On a related note, if you are doing simple string concatenation (e.g, s = "a" + someObject + "c"), the compiler will actually transform those operations into a chain of StringBuilder.append() calls, so you are free to use whichever you find more aesthetically pleasing. I personally prefer the + operator. However, if you are building up a string across multiple statements, you should create a single StringBuilder.
For example:
public String toString() {
return "{field1 =" + this.field1 +
", field2 =" + this.field2 +
...
", field50 =" + this.field50 + "}";
}
Here, we have a single, long expression involving many concatenations. You don't need to worry about hand-optimizing this, because the compiler will use a single StringBuilder and just call append() on it repeatedly.
String s = ...;
if (someCondition) {
s += someValue;
}
s += additionalValue;
return s;
Here, you'll end up with two StringBuilders being created under the covers, but unless this is an extremely hot code path in a latency-critical application, it's really not worth fretting about. Given similar code, but with many more separate concatenations, it might be worth optimizing. Same goes if you know the strings might be very large. But don't just guess--measure! Demonstrate that there's a performance problem before you try to fix it. (Note: this is just a general rule for "micro optimizations"; there's rarely a downside to explicitly using a StringBuilder. But don't assume it will make a measurable difference: if you're concerned about it, you should actually measure.)
String s = "";
for (final Object item : items) {
s += item + "\n";
}
Here, we're performing a separate concatenation operation on each loop iteration, which means a new StringBuilder will be allocated on each pass. In this case, it's probably worth using a single StringBuilder since you may not know how large the collection will be. I would consider this an exception to the "prove there's a performance problem before optimizing rule": if the operation has the potential to explode in complexity based on input, err on the side of caution.
Which option will perform the best is not an easy question.
I did a benchmark using Caliper:
RUNTIME (NS)
array 88
builder 126
builderTillEnd 76
concat 3435
Benchmarked methods:
public static String array(String input)
{
char[] result = input.toCharArray(); // COPYING
for (int i = 0; i < input.length(); i++)
{
result[i] = 'X';
}
return String.valueOf(result); // COPYING
}
public static String builder(String input)
{
StringBuilder result = new StringBuilder(input); // COPYING
for (int i = 0; i < input.length(); i++)
{
result.setCharAt(i, 'X');
}
return result.toString(); // COPYING
}
public static StringBuilder builderTillEnd(String input)
{
StringBuilder result = new StringBuilder(input); // COPYING
for (int i = 0; i < input.length(); i++)
{
result.setCharAt(i, 'X');
}
return result;
}
public static String concat(String input)
{
String result = "";
for (int i = 0; i < input.length(); i++)
{
result += 'X'; // terrible COPYING, COPYING, COPYING... same as:
// result = new StringBuilder(result).append('X').toString();
}
return result;
}
Remarks
If we want to modify a String, we have to do at least 1 copy of that input String, because Strings in Java are immutable.

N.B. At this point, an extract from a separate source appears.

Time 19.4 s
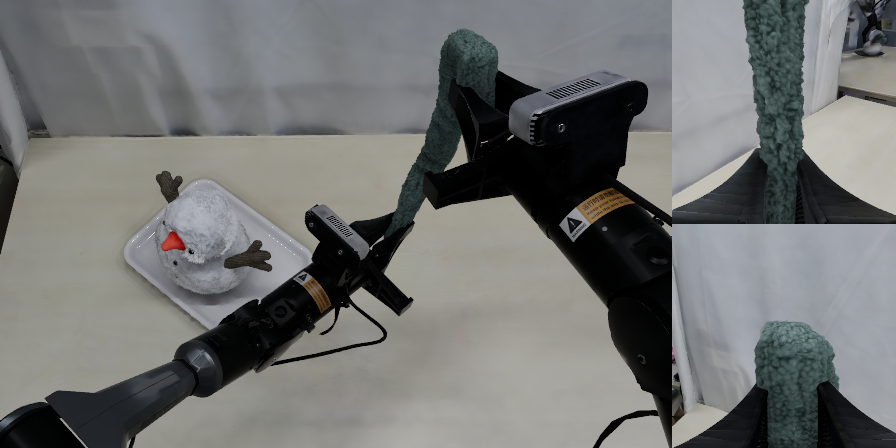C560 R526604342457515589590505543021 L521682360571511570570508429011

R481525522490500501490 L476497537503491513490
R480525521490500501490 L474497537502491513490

java.lang.StringBuilder extends java.lang.AbstractStringBuilder. StringBuilder.setCharAt() is inherited from AbstractStringBuilder and looks like this:
public void setCharAt(int index, char ch) {
if ((index < 0) || (index >= count))
throw new StringIndexOutOfBoundsException(index);
value[index] = ch;
}
AbstractStringBuilder internally uses the simplest char array: char value[]. So, result[i] = 'X' is very similar to result.setCharAt(i, 'X'), however the second will call a polymorphic method (which probably gets inlined by JVM) and check bounds in if, so it will be a bit slower.
Conclusions
If you can operate on StringBuilder until the end (you don't need String back) - do it. It's the preferred way and also the fastest. Simply the best.
If you want String in the end and this is the bottleneck of your program, then you might consider using char array. In benchmark char array was ~25% faster than StringBuilder. Be sure to properly measure execution time of your program before and after optimization, because there is no guarantee about this 25%.
Never concatenate Strings in the loop with + or +=, unless you really know what you do. Usally it's better to use explicit StringBuilder and append().
I'd prefer to use StringBuilder class where original string is modified.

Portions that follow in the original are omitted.